Minister of the Supreme Court of Chile
- In office 1 August 2006 – 29 November 2019

Personal details
- Born: Hugo Enrique Dolmestch Urra 1 December 1944 (age 80) Parral, Chile
- Spouse: Ruth Ulloa Neira
- Occupation: Judge, lawyer, teacher

= Hugo Dolmestch =

Chilean lawyer, judge, and teacher

Hugo Enrique Dolmestch Urra (born 1 December 1944) is a Chilean lawyer, judge, and teacher. He was a Minister of the Supreme Court of Chile, and was its President from 2016 to 2018.

==Family and studies==
Hugo Dolmestch was born in Parral in 1944, the son of Carlos Dolmestch Gómez and Adriana Urra Carrasco.

He completed his basic studies at the Escuela Superior de Hombres No. 1 in his hometown, and secondary studies at the Normal School of Curicó, from 1958 to 1963, where he was certified as a teacher of Basic Education. Later he entered the University of Concepción's Law School, becoming a lawyer in 1974.

He is married to Ruth Ulloa Neira.

==Judicial career==
In December 1978, Dolmestch assumed the position of public defender of the Parral Court of Letters. He was secretary of the Río Bueno Court of Letters, judge of the Bulnes Court of Letters, rapporteur of the Chillán Courts of Appeals, and of the Supreme Court.
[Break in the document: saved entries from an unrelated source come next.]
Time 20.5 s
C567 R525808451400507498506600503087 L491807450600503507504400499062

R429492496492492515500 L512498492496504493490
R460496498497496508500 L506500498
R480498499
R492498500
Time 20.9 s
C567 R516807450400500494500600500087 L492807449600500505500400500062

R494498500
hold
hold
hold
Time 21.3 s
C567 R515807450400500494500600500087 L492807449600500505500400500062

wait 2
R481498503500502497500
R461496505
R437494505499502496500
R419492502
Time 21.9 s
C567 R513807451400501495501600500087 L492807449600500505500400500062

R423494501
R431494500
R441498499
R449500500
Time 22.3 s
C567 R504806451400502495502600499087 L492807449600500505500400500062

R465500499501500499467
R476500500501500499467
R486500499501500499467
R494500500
He was appointed Minister of the Santiago Court of Appeals in 1995.

On 1 August 2006 he became a Minister of the Supreme Court of Chile, having been nominated by President Michelle Bachelet and ratified by the Senate. In that court he is a member of the Criminal Chamber, where he has had to resolve cases of soldiers involved in crimes during the military dictatorship of Augusto Pinochet, in which he has imposed the so-called "Dolmestch doctrine", which consists of granting benefits and reductions of punishment to the accused who cooperate with the investigation. This has been criticized as a "disguised amnesty" by groups of relatives of the dictatorship's victims.
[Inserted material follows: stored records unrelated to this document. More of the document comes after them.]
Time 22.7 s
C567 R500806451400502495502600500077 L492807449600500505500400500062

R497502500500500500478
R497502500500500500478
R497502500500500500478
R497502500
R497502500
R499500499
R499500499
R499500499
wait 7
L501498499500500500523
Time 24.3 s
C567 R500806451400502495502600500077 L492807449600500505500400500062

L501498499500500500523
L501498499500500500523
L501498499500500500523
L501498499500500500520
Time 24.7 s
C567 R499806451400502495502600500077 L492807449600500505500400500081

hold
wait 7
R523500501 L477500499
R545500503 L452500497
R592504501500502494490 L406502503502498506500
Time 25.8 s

On 28 May 2012, he was appointed spokesman of the Supreme Court by seniority. On 18 December 2015 he was elected President of the Supreme Court for the 2016–2018 biennium, succeeding Sergio Muñoz Gajardo. He took office on 6 January 2016. On 8 January 2018 he was succeeded by Haroldo Brito. His term as Minister of the Supreme Court ended on 29 November 2019.